All the new investments in fossil-free technology will only make it worse than the shortages of crucial minerals mentioned in the note above about electric vehicles.  Solar and wind also use rare earth elements, in addition to large quantities of steel and copper.

Although the increased demand for mining will benefit mining firms, I don’t like the environmental trade-offs involved in mining.  Many mining companies are also exposed to political risks because they operate in unstable countries and have to pay for unsavory regimes. 

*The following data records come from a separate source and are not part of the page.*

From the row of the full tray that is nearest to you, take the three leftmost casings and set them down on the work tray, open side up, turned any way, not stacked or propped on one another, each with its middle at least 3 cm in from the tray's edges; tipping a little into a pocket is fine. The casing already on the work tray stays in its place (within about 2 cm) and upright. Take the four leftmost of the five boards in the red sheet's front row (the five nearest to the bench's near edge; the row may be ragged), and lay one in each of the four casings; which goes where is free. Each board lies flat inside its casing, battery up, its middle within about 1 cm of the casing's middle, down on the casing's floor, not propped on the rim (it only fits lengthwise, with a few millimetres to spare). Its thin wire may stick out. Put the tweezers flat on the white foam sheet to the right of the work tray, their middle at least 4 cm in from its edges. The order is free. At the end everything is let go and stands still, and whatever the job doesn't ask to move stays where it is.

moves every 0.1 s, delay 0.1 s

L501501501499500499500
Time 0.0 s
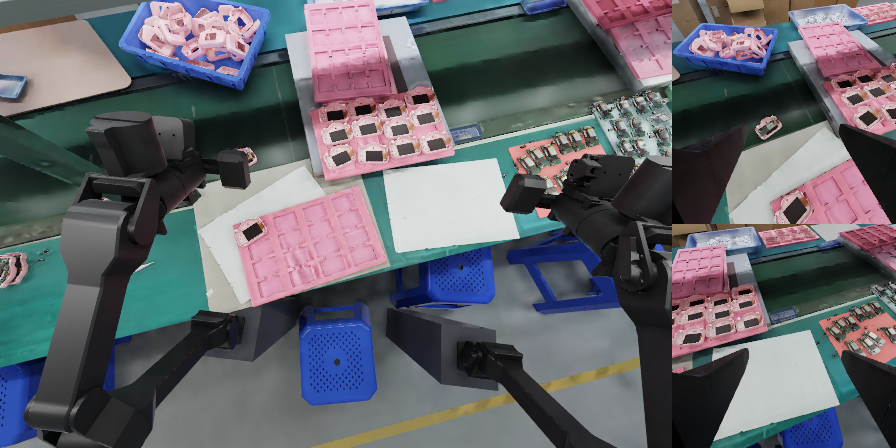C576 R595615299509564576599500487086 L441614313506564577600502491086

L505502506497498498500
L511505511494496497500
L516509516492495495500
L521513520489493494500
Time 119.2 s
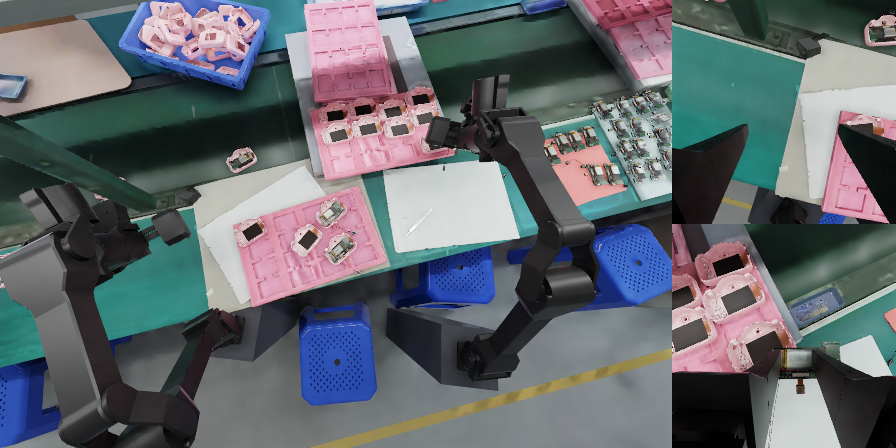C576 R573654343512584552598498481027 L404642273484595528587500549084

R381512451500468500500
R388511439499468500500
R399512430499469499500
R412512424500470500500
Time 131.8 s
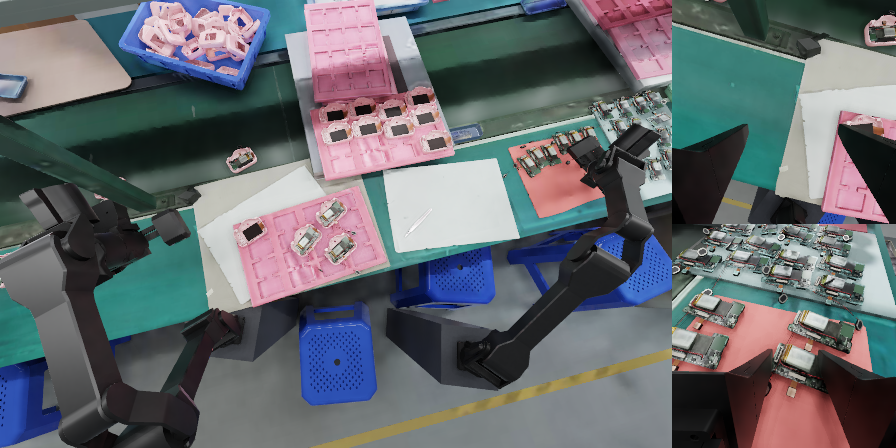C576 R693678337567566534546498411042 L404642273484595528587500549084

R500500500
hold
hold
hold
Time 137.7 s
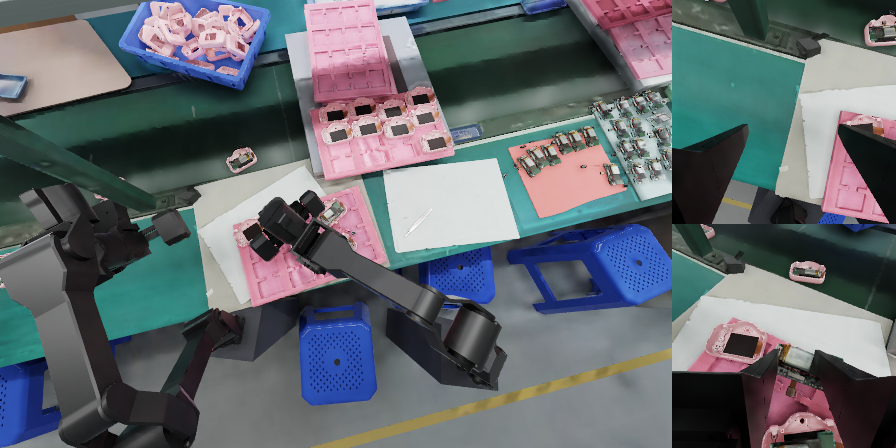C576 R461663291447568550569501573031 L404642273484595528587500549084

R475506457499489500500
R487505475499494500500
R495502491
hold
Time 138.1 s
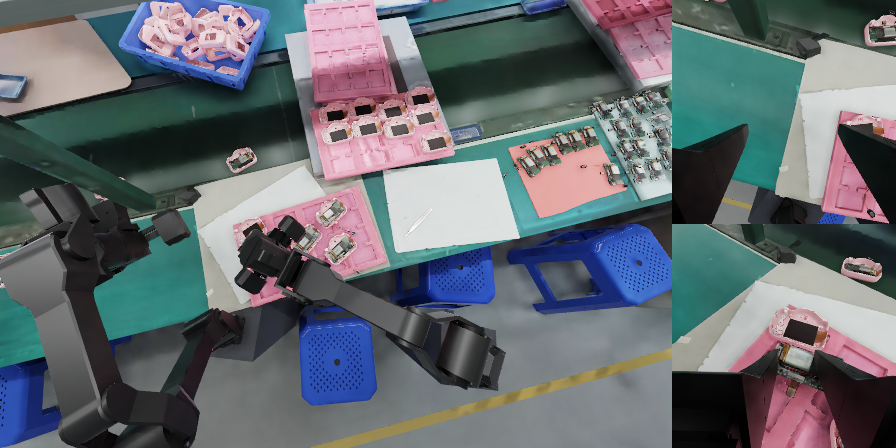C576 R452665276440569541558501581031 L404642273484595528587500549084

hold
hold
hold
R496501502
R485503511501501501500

  1. You can benefit from rising materials prices without making any moral, political, or environmental compromises by investing in recycling.  Given the expected increase in demand for all sorts of metals, minerals, and other materials, recycling will not be able to meet more than part of the world’s demand for decades to come.  However, this will not stop recycling of all kinds from rapidly expanding the supply of materials and allowing recycling businesses to grow rapidly in size and profitability.

Conclusion

We cannot ignore the tragedy of war in Ukraine. However, investors (green or otherwise) cannot afford to ignore the opportunities and changes it is bringing to the investing environment.

We don’t have moral to compromise to do this, however.

ABOUT: Tom Konrad, Ph.D. CFA, is the Editor at AltEnergyStocks.com as well as the manager of the Foundation Green Income Fund.

DISCLOSURE: None.

DISCLAIMER – Past performance is not a guarantee of future results.  This article contains the current opinions and are subject to change at any time.  This article is intended for informational purposes only. Forecasts, estimates, or other information in this article should not be construed as investment advice.  This information has been compiled from reliable sources but is not guaranteed.